As a coach, I’m a big fan of implementing recovery weeks into an athlete’s training plan and it’s something that I believe is essential in allowing them to train at a consistently high level and avoid injuries as much as possible. A recovery week is a week (or short period of time) in which an athlete’s training load will decrease in order to focus a bit more on recovery and give their body a chance to adapt to the work they’ve put in over the previous weeks of training. It’s an idea that many athletes are initially hesitant to implement as they are wary of decreasing their training; but once they do it a few times and feel the benefits, it’s something that they begin to embrace and look forward to.
When you’re training, you want to see a gradual improvement in our training over time. But when you’re training hard and constantly pushing your bodies from week to week, it can be hard to find this progression if it feels like you’re always tired. By breaking up your training into little blocks between recovery weeks, it gives us this natural progression from block-to-block. We push hard for a few weeks, recover and absorb the training, and come back again at a slightly ‘higher level’ of training and fitness.
From the mental side of things and my own personal experience; an added benefit of a recovery week is I come back feeling super motivated and ready to work hard, knowing that it’s only for a few more weeks and then I’ll get another period of recovery. Without these recovery weeks, it can be difficult to ever push too much in training as it just becomes a bit relentless and rather than having a planned period of recovery, it becomes something that is forced because of a bit of overtraining or burnout.
Recovery weeks are also hugely valuable for staying injury free or dealing with niggles. These easier weeks give us the perfect opportunity to spend a bit more time focusing on our rehab, mobility, etc. and can give us the chance to fix any issues before they become a problem.
So practically, how do we actually implement these weeks?
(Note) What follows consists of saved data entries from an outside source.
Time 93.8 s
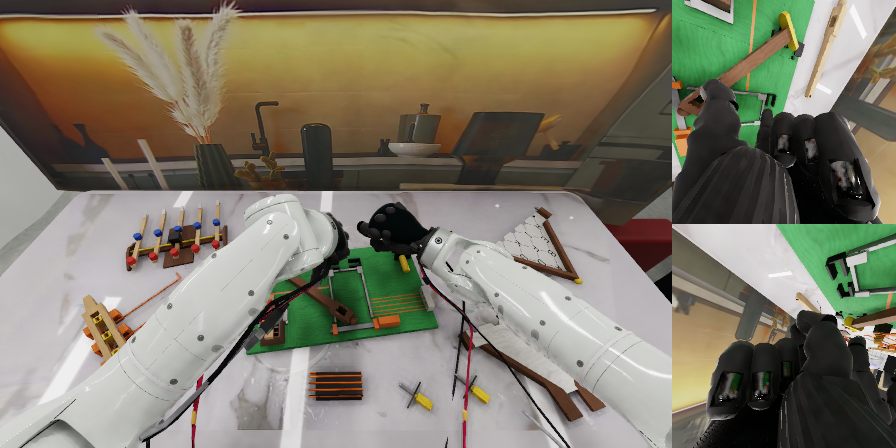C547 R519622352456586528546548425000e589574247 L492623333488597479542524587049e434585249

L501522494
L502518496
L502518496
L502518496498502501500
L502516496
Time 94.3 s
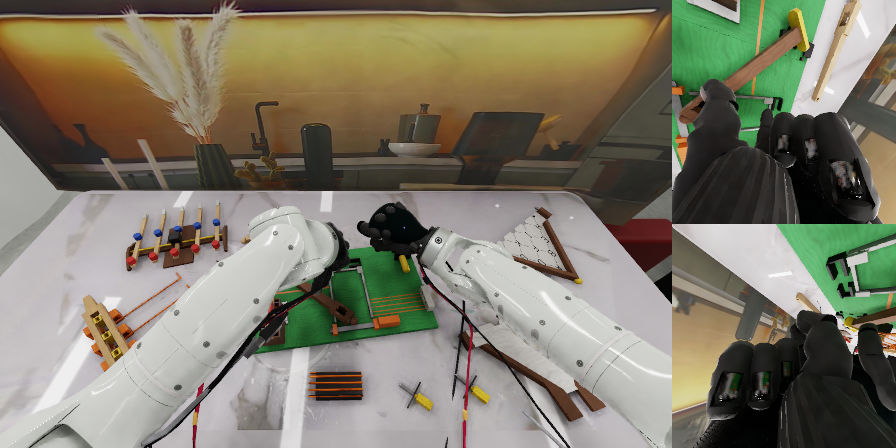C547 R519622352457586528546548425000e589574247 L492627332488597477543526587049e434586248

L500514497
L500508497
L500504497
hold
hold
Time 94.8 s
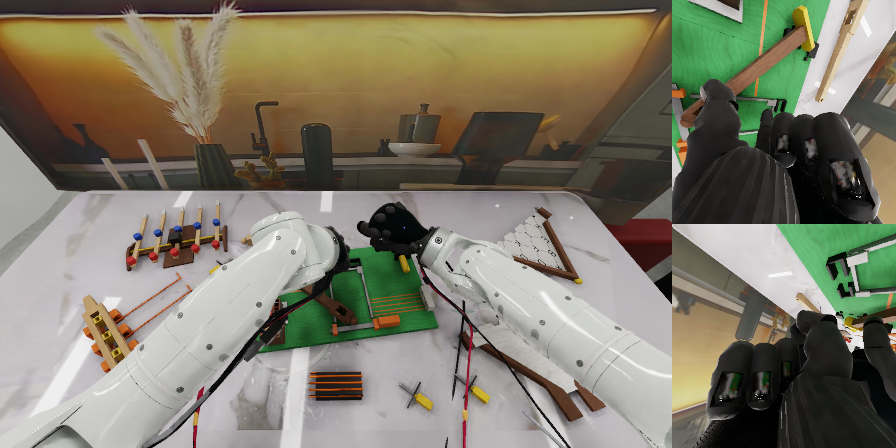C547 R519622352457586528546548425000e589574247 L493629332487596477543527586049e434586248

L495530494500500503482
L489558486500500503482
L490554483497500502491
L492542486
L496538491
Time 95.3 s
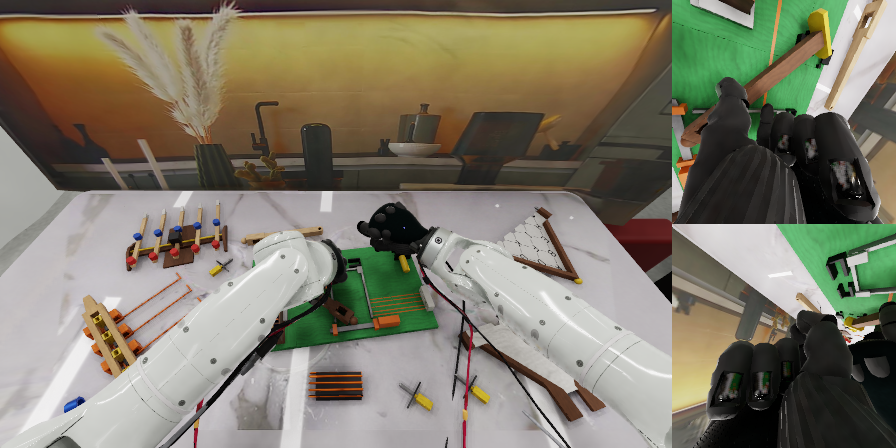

I like to have 3-6 weeks of ‘hard’ training followed by a recovery week. During a recovery week, we’d drop training volume to around 50-75% of usual load – depending on the athlete and how much volume they’re doing. Less experienced athletes will usually need a bigger decrease in volume. We’ll usually keep in one lighter/moderate workout for the week to maintain some stimulus, but in general we’ll keep the week to easy runs and cut out any big long runs. I also like to give athletes a bit more freedom during this week to do what they want, as it can be useful to get a mental break from the rigidity of a training schedule.
For runners who are reluctant to take recovery weeks, it’s important to remember that it’s better to take a recovery week before you need it, rather than out of necessity because you’re feeling burnt out. Once you ‘need’ a recovery week, your body has already been pushed a bit too far and will probably need even more recovery time. What we’re aiming for is to hit that sweet spot of allowing our bodies to recover before we hit a breaking point or any sort of burnout.